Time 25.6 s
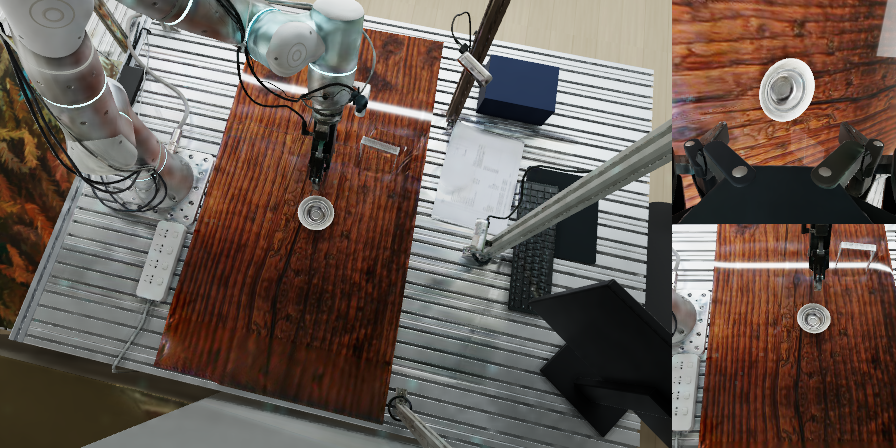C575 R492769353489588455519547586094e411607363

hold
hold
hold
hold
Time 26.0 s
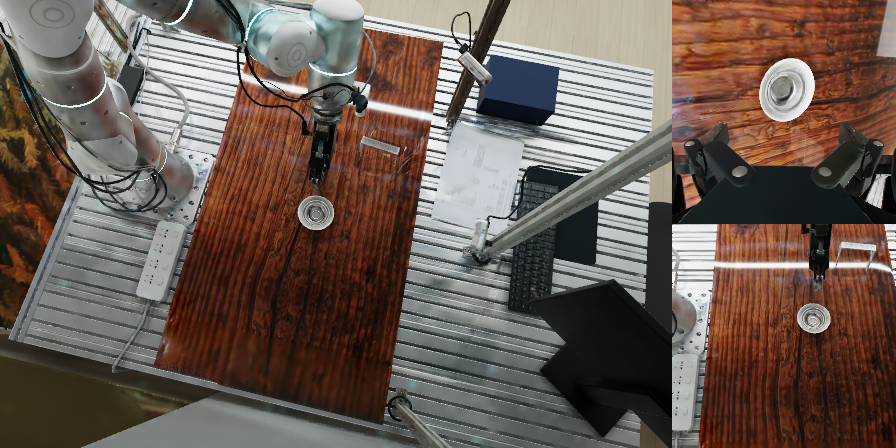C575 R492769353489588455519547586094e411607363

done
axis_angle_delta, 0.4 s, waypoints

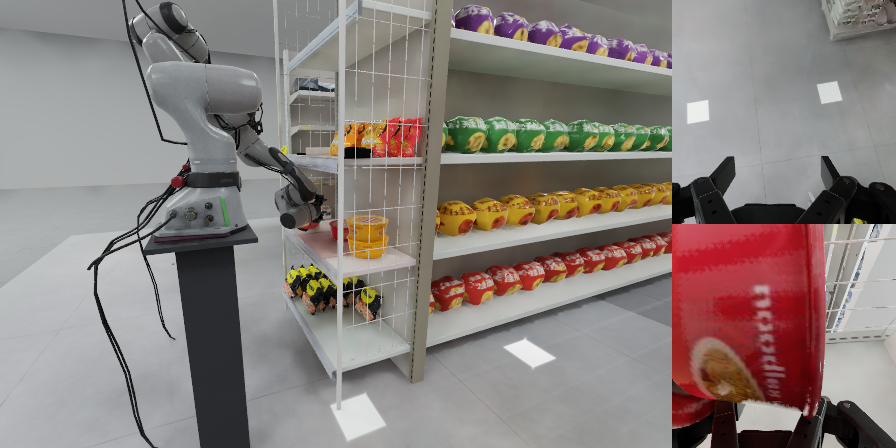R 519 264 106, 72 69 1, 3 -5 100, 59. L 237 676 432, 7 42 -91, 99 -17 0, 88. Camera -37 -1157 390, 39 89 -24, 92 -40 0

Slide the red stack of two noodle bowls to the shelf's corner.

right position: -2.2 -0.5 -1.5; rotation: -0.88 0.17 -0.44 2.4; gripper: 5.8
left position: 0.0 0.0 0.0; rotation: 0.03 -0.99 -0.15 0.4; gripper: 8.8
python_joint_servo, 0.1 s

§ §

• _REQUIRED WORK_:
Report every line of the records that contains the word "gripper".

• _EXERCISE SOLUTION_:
right position: -2.2 -0.5 -1.5; rotation: -0.88 0.17 -0.44 2.4; gripper: 5.8
left position: 0.0 0.0 0.0; rotation: 0.03 -0.99 -0.15 0.4; gripper: 8.8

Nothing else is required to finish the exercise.